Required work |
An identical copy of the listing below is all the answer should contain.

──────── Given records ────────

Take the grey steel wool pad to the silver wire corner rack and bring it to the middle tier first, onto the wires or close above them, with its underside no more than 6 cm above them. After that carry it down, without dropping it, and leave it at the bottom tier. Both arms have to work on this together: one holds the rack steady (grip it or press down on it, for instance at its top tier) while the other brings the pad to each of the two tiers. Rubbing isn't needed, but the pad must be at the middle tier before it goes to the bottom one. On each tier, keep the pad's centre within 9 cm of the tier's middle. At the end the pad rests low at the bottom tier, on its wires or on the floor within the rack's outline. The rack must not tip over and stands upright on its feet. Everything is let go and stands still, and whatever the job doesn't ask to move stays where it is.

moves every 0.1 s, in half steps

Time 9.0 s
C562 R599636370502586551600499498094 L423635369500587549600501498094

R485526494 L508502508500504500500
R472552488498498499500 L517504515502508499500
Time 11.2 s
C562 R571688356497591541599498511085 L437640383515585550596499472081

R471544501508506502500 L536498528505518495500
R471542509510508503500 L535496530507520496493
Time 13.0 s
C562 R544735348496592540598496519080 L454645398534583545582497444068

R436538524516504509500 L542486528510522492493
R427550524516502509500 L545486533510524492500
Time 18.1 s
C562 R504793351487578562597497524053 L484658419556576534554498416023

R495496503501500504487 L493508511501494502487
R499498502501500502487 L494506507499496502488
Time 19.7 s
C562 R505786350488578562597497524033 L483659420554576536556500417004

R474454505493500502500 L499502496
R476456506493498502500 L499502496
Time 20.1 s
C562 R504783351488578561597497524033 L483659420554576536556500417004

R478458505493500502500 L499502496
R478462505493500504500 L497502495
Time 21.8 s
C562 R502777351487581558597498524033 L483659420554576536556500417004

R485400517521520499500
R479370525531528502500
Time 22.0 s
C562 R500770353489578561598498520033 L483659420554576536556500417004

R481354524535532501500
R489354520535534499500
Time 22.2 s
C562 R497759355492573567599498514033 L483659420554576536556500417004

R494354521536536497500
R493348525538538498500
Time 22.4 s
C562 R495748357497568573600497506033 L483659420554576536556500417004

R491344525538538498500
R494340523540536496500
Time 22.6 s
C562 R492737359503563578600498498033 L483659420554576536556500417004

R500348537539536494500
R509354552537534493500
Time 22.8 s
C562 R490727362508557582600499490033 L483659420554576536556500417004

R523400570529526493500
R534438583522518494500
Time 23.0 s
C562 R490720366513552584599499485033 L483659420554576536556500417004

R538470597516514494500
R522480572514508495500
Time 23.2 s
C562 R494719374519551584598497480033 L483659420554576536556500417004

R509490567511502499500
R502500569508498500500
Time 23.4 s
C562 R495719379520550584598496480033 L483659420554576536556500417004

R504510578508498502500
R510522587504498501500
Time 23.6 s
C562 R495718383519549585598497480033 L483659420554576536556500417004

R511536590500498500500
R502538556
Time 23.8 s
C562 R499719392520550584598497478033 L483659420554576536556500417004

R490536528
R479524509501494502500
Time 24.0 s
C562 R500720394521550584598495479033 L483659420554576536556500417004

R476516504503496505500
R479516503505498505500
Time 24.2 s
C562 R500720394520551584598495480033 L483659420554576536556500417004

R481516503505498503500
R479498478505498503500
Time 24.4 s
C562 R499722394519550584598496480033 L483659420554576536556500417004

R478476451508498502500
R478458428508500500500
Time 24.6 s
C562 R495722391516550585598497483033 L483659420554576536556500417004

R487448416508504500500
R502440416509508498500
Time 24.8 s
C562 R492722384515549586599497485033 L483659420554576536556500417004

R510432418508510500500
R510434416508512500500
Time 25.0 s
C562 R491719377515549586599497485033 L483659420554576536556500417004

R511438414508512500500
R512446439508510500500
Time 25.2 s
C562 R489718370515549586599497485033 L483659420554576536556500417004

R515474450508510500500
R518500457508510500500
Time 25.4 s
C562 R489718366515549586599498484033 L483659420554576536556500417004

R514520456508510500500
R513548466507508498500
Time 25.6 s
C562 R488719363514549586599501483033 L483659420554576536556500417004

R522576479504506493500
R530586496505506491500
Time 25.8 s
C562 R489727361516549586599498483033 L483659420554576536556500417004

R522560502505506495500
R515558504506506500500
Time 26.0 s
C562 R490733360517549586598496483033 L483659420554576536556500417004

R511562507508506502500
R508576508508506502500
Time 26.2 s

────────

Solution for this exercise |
Take the grey steel wool pad to the silver wire corner rack and bring it to the middle tier first, onto the wires or close above them, with its underside no more than 6 cm above them. After that carry it down, without dropping it, and leave it at the bottom tier. Both arms have to work on this together: one holds the rack steady (grip it or press down on it, for instance at its top tier) while the other brings the pad to each of the two tiers. Rubbing isn't needed, but the pad must be at the middle tier before it goes to the bottom one. On each tier, keep the pad's centre within 9 cm of the tier's middle. At the end the pad rests low at the bottom tier, on its wires or on the floor within the rack's outline. The rack must not tip over and stands upright on its feet. Everything is let go and stands still, and whatever the job doesn't ask to move stays where it is.

moves every 0.1 s, in half steps

Time 9.0 s
C562 R599636370502586551600499498094 L423635369500587549600501498094

R485526494 L508502508500504500500
R472552488498498499500 L517504515502508499500
Time 11.2 s
C562 R571688356497591541599498511085 L437640383515585550596499472081

R471544501508506502500 L536498528505518495500
R471542509510508503500 L535496530507520496493
Time 13.0 s
C562 R544735348496592540598496519080 L454645398534583545582497444068

R436538524516504509500 L542486528510522492493
R427550524516502509500 L545486533510524492500
Time 18.1 s
C562 R504793351487578562597497524053 L484658419556576534554498416023

R495496503501500504487 L493508511501494502487
R499498502501500502487 L494506507499496502488
Time 19.7 s
C562 R505786350488578562597497524033 L483659420554576536556500417004

R474454505493500502500 L499502496
R476456506493498502500 L499502496
Time 20.1 s
C562 R504783351488578561597497524033 L483659420554576536556500417004

R478458505493500502500 L499502496
R478462505493500504500 L497502495
Time 21.8 s
C562 R502777351487581558597498524033 L483659420554576536556500417004

R485400517521520499500
R479370525531528502500
Time 22.0 s
C562 R500770353489578561598498520033 L483659420554576536556500417004

R481354524535532501500
R489354520535534499500
Time 22.2 s
C562 R497759355492573567599498514033 L483659420554576536556500417004

R494354521536536497500
R493348525538538498500
Time 22.4 s
C562 R495748357497568573600497506033 L483659420554576536556500417004

R491344525538538498500
R494340523540536496500
Time 22.6 s
C562 R492737359503563578600498498033 L483659420554576536556500417004

R500348537539536494500
R509354552537534493500
Time 22.8 s
C562 R490727362508557582600499490033 L483659420554576536556500417004

R523400570529526493500
R534438583522518494500
Time 23.0 s
C562 R490720366513552584599499485033 L483659420554576536556500417004

R538470597516514494500
R522480572514508495500
Time 23.2 s
C562 R494719374519551584598497480033 L483659420554576536556500417004

R509490567511502499500
R502500569508498500500
Time 23.4 s
C562 R495719379520550584598496480033 L483659420554576536556500417004

R504510578508498502500
R510522587504498501500
Time 23.6 s
C562 R495718383519549585598497480033 L483659420554576536556500417004

R511536590500498500500
R502538556
Time 23.8 s
C562 R499719392520550584598497478033 L483659420554576536556500417004

R490536528
R479524509501494502500
Time 24.0 s
C562 R500720394521550584598495479033 L483659420554576536556500417004

R476516504503496505500
R479516503505498505500
Time 24.2 s
C562 R500720394520551584598495480033 L483659420554576536556500417004

R481516503505498503500
R479498478505498503500
Time 24.4 s
C562 R499722394519550584598496480033 L483659420554576536556500417004

R478476451508498502500
R478458428508500500500
Time 24.6 s
C562 R495722391516550585598497483033 L483659420554576536556500417004

R487448416508504500500
R502440416509508498500
Time 24.8 s
C562 R492722384515549586599497485033 L483659420554576536556500417004

R510432418508510500500
R510434416508512500500
Time 25.0 s
C562 R491719377515549586599497485033 L483659420554576536556500417004

R511438414508512500500
R512446439508510500500
Time 25.2 s
C562 R489718370515549586599497485033 L483659420554576536556500417004

R515474450508510500500
R518500457508510500500
Time 25.4 s
C562 R489718366515549586599498484033 L483659420554576536556500417004

R514520456508510500500
R513548466507508498500
Time 25.6 s
C562 R488719363514549586599501483033 L483659420554576536556500417004

R522576479504506493500
R530586496505506491500
Time 25.8 s
C562 R489727361516549586599498483033 L483659420554576536556500417004

R522560502505506495500
R515558504506506500500
Time 26.0 s
C562 R490733360517549586598496483033 L483659420554576536556500417004

R511562507508506502500
R508576508508506502500
Time 26.2 s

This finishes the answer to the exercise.